PGE1 and PGE2 both have a mild edemigenous effect on the human cutis, however, they cause strong potentiation of the edemigenous effect of bradykinin and LTB4. One of the characteristics that distinguish PGE1 from other inflammatory reaction mediators is the absence of tachyphylaxis, thus leading to the belief that PGE1 plays an important role in long term inflammatory reactions.
PGE2 represents the main product of the cyclo-oxygenase pathway in mastocytes, and causes long lasting, dose-dependent erythema in the human cutis which is associated with mild edema. Some of its vasodilating activity is attributed to the inhibited tone of the ortho-sympathetic fibres of the cutaneous vessels, but this component is rather weak, and furthermore, PGD2 is less influential than PGE2.
PGF2a acts as a vasoconstrictor and antagonizes some of the effects of prostaglandin E and D. Studies suggest that it stimulates neurotransmission in the vascular tissue by a post-synaptic effect. This physiologic antagonism is only one example of the complex interactions among various eicosanoids and generally speaking, among various inflammatory reaction mediators. The picture is further complicated by positive and negative feed-back between the final products and the enzymes that catalyze their synthesis.
Endo-peroxide H2 (PGH2)
Among other prostanoids, endo-peroxide H2 (PGH2) triggers a cutaneous response that is
similar to the PGE2 response, but this may be because the effect is actually caused by the prostaglandins that form their own degradation products. Indeed, injecting a similar synthetic, non-degradable product leads to very slight vasodilation, most likely due to the axon reflex caused by needle trauma.
Prostacyclin PG12
Prostacyclin PG12 increases microcirculation flow and seems to improve the condition of patients suffering from Raynaud's disease by reducing the frequency and duration of attacks.
It is not easy to draw conclusions from this complex picture regarding the role that eicosanoids play in triggering the changes that occur in the microcirculation system when the cutis is inflammed.
The vasodilating and edemigenous effects of PGE1 and PGE2 are undoubtedly important, however the ability of these prostaglandins to potentiate the effect of
other mediators, together with their long lasting action and the absence of tachyphylaxis are even more important. This is likely why they are among the autacoids which are most often responsible for phlogistic vascular alterations.

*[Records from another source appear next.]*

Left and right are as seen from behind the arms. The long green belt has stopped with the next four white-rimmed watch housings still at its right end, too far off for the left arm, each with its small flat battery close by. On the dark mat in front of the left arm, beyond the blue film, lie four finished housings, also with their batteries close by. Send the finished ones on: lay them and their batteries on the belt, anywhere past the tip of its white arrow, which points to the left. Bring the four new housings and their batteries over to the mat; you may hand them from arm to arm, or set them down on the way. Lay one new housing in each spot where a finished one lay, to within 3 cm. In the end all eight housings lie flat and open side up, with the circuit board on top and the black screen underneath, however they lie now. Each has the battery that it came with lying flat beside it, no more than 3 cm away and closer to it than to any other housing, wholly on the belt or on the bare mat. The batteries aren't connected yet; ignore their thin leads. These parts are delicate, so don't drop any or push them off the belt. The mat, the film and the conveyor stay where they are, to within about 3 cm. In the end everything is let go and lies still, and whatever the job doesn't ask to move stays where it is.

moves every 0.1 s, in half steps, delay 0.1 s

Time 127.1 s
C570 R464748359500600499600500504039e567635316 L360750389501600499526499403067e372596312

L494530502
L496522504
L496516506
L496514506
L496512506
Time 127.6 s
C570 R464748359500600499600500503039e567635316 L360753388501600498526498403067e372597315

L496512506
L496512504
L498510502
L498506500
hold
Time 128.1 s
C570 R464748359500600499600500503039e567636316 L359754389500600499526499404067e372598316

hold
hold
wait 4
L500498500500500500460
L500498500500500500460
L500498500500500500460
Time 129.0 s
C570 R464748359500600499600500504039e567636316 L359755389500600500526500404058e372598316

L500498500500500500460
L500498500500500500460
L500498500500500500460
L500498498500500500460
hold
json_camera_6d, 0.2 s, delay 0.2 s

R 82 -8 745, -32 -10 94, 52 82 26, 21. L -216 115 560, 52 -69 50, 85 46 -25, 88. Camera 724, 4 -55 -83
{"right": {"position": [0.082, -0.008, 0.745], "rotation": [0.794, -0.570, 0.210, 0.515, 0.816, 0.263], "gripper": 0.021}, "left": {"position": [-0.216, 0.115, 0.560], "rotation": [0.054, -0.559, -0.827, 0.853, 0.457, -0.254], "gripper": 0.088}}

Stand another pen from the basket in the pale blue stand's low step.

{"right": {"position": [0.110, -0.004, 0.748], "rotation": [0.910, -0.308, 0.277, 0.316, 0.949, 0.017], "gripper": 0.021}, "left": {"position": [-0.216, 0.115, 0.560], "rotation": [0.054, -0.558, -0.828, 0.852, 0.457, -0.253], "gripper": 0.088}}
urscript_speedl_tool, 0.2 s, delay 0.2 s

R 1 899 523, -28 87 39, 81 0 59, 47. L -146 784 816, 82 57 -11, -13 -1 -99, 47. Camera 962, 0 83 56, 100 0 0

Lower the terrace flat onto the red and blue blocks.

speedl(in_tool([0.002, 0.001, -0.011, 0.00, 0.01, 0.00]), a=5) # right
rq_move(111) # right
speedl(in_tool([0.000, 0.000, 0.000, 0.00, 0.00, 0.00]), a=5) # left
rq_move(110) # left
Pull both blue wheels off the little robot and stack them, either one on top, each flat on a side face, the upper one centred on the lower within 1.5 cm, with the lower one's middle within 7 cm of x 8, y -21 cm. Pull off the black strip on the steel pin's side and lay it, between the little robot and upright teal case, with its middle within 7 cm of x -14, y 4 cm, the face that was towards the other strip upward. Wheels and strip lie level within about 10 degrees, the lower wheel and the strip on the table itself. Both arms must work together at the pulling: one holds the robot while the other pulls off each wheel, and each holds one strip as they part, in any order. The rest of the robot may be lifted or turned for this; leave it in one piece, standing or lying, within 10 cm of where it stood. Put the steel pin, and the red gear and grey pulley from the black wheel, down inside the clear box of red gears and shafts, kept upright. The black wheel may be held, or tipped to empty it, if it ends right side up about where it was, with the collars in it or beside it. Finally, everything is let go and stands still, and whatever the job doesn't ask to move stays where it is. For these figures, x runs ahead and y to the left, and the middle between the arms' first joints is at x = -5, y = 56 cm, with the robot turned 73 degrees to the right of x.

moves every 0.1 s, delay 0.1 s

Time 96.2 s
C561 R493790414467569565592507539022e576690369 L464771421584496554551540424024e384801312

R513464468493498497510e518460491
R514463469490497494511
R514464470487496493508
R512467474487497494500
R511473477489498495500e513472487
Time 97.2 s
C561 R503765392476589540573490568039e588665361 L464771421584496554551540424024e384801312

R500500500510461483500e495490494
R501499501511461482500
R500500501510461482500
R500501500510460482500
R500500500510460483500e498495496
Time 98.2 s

PGD2 is less effective, but since it is the main product of the cyclo-oxygenase pathway in human mastocytes, it has been linked to allergicreactions of the cutis. With regards to PGF2a and endoperoxides, they seem to have an antagonistic effect on prostaglandin E and D induced vasodilation, whereas PG12 is a powerful vasodilator. Sulfide-leukotrienes increase the flow rate and cause edema, however their effects are short-lasting and lead to tachyphylaxis.
Therefore, although the vessel modifications they cause are similar to the ones caused by acute phlogistic reactions, they will likely not be a determining factor in long
term inflammatory alterations. It is believed that the effects of other products of the lipooxygenase pathway, such as LTB4 and 12-HETE, which both induce delayed edema and erythema, are actually the result of chemotaxis.
Conclusions
Although these experimental data suggest that eicosanoids are involved in cutaneous inflammation, currently available evidence is still somewhat controversial. This may be pointed out by two examples: firstly by the fact that when cutis inflammation is caused by UVB exposure, the mediator level does not seem to be correlated to the degree of erythema, and secondly, by the observation that cyclooxygenase inhibitors boost the allergic reactions of the cutis.